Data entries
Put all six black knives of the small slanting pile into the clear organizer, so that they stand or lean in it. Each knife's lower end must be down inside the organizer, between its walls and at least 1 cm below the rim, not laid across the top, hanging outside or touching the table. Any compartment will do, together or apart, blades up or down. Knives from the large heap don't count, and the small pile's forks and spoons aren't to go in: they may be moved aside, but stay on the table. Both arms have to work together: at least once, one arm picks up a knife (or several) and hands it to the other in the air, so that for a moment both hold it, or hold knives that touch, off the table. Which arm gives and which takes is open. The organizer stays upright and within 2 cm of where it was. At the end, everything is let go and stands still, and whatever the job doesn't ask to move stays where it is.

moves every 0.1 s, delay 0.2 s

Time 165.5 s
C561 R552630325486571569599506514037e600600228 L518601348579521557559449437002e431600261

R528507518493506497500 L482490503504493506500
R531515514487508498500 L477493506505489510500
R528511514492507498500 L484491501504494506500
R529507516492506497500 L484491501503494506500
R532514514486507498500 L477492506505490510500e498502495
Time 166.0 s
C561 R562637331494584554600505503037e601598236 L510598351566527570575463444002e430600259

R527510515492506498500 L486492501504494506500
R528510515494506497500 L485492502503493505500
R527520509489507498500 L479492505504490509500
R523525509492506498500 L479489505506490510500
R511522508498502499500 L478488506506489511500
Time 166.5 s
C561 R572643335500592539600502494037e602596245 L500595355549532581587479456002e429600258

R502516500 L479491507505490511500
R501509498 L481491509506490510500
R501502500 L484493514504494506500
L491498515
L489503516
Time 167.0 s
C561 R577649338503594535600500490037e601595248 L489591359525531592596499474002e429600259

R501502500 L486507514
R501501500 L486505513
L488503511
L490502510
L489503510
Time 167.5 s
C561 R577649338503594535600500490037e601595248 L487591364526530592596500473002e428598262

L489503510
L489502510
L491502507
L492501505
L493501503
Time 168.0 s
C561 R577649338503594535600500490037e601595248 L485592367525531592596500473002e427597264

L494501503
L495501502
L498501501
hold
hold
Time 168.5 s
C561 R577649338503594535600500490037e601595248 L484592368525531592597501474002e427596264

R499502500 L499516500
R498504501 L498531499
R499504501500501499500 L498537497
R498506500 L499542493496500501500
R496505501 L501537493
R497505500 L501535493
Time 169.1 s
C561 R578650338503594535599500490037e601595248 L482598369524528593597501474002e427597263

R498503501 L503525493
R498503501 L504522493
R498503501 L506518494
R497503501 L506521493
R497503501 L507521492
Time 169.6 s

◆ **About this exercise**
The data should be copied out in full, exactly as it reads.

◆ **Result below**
Put all six black knives of the small slanting pile into the clear organizer, so that they stand or lean in it. Each knife's lower end must be down inside the organizer, between its walls and at least 1 cm below the rim, not laid across the top, hanging outside or touching the table. Any compartment will do, together or apart, blades up or down. Knives from the large heap don't count, and the small pile's forks and spoons aren't to go in: they may be moved aside, but stay on the table. Both arms have to work together: at least once, one arm picks up a knife (or several) and hands it to the other in the air, so that for a moment both hold it, or hold knives that touch, off the table. Which arm gives and which takes is open. The organizer stays upright and within 2 cm of where it was. At the end, everything is let go and stands still, and whatever the job doesn't ask to move stays where it is.

moves every 0.1 s, delay 0.2 s

Time 165.5 s
C561 R552630325486571569599506514037e600600228 L518601348579521557559449437002e431600261

R528507518493506497500 L482490503504493506500
R531515514487508498500 L477493506505489510500
R528511514492507498500 L484491501504494506500
R529507516492506497500 L484491501503494506500
R532514514486507498500 L477492506505490510500e498502495
Time 166.0 s
C561 R562637331494584554600505503037e601598236 L510598351566527570575463444002e430600259

R527510515492506498500 L486492501504494506500
R528510515494506497500 L485492502503493505500
R527520509489507498500 L479492505504490509500
R523525509492506498500 L479489505506490510500
R511522508498502499500 L478488506506489511500
Time 166.5 s
C561 R572643335500592539600502494037e602596245 L500595355549532581587479456002e429600258

R502516500 L479491507505490511500
R501509498 L481491509506490510500
R501502500 L484493514504494506500
L491498515
L489503516
Time 167.0 s
C561 R577649338503594535600500490037e601595248 L489591359525531592596499474002e429600259

R501502500 L486507514
R501501500 L486505513
L488503511
L490502510
L489503510
Time 167.5 s
C561 R577649338503594535600500490037e601595248 L487591364526530592596500473002e428598262

L489503510
L489502510
L491502507
L492501505
L493501503
Time 168.0 s
C561 R577649338503594535600500490037e601595248 L485592367525531592596500473002e427597264

L494501503
L495501502
L498501501
hold
hold
Time 168.5 s
C561 R577649338503594535600500490037e601595248 L484592368525531592597501474002e427596264

R499502500 L499516500
R498504501 L498531499
R499504501500501499500 L498537497
R498506500 L499542493496500501500
R496505501 L501537493
R497505500 L501535493
Time 169.1 s
C561 R578650338503594535599500490037e601595248 L482598369524528593597501474002e427597263

R498503501 L503525493
R498503501 L504522493
R498503501 L506518494
R497503501 L506521493
R497503501 L507521492
Time 169.6 s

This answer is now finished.